Genetic markers are inherited from one generation to the next. Therefore, DNA profiles can be used to verify parent-offspring relationships. Various genetic markers, for example, microsatellites, that are used for individual identification can also be used for parentage verification analysis. In order to confirm a particular parent-offspring relationship, the alleles present in the DNA profile of an individual must also be present in its putative parents, one allele per marker in each parent. In case alleles observed in an individual do not correspond to those in the putative parental profiles, then the possibility of the individual being their offspring can be excluded.

5 Conclusion

With the discovery of newer genetic markers, production of more reference databases, validation of laboratory techniques, development of more efficient protocols for sample recovery and DNA extraction, and the ability to type samples of low quantity and quality, DNA analysis is going to revolutionize animal DNA forensics. Genome sequencing is becoming faster and less expensive, paving the way for the development of novel markers for forensic identification and the subsequent production of reference data. The increase in genomic data generated through high-throughput sequencing technologies will enable the discovery and application of markers associated with adaptive traits, thereby allowing greater resolution of geographic population identification. It will also provide universal nuclear primers that can amplify informative regions over a broad range of taxa.

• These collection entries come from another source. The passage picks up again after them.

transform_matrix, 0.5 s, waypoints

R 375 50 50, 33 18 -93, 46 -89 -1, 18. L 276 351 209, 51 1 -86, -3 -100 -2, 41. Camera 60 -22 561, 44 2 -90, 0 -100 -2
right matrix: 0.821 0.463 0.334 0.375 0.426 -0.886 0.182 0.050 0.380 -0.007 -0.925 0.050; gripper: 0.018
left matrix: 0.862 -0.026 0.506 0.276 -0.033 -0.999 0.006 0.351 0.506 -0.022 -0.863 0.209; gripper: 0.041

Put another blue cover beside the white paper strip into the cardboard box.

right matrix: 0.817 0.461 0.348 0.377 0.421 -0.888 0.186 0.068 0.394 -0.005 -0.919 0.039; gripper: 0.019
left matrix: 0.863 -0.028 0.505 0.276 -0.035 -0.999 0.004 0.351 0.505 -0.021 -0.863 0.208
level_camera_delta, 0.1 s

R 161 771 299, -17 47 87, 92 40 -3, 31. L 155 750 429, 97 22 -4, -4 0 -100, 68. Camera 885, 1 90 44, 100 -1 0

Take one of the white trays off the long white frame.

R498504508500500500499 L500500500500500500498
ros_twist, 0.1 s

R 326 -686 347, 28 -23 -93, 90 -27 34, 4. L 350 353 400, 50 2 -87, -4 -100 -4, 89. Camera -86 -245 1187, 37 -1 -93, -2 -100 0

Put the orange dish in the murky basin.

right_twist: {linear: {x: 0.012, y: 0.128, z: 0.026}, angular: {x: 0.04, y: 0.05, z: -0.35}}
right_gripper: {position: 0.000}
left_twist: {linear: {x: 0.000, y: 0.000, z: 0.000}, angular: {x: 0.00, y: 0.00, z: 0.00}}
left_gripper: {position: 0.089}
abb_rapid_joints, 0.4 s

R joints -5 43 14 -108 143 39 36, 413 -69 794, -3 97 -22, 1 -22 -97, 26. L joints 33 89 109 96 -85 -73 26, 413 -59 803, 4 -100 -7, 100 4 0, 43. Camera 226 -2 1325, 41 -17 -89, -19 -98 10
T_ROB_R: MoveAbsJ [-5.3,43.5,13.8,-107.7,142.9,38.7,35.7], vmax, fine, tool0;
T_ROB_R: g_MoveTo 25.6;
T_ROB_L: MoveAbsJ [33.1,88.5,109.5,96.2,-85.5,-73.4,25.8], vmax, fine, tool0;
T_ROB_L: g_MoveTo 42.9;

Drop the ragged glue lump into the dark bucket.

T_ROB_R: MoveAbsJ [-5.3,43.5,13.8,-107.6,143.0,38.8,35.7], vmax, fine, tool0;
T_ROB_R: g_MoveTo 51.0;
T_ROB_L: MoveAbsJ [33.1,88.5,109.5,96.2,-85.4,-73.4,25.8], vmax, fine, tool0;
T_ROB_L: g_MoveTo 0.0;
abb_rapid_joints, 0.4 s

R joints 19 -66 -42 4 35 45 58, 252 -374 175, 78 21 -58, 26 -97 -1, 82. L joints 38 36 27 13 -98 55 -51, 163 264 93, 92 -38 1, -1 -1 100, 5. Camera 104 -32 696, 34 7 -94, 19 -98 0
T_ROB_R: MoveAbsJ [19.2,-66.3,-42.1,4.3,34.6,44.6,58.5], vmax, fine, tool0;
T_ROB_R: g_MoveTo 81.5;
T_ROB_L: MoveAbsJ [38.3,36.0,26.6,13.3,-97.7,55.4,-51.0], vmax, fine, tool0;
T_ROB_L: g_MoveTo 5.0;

So long as the emerging technologies will keep on adding to the forensic genetic toolbox, current genetic technologies, with the help of various nuclear and mitochondrial DNA markers, are capable of addressing most forensic questions. The choice of a genetic marker depends on the forensic question to be addressed and the ecology and genetic knowledge of the species. However, in order to validate their routine use for forensic application and admissibility as evidence, further research needs to be done. Furthermore, it is necessary to establish a network of accredited animal and wildlife DNA forensic laboratories.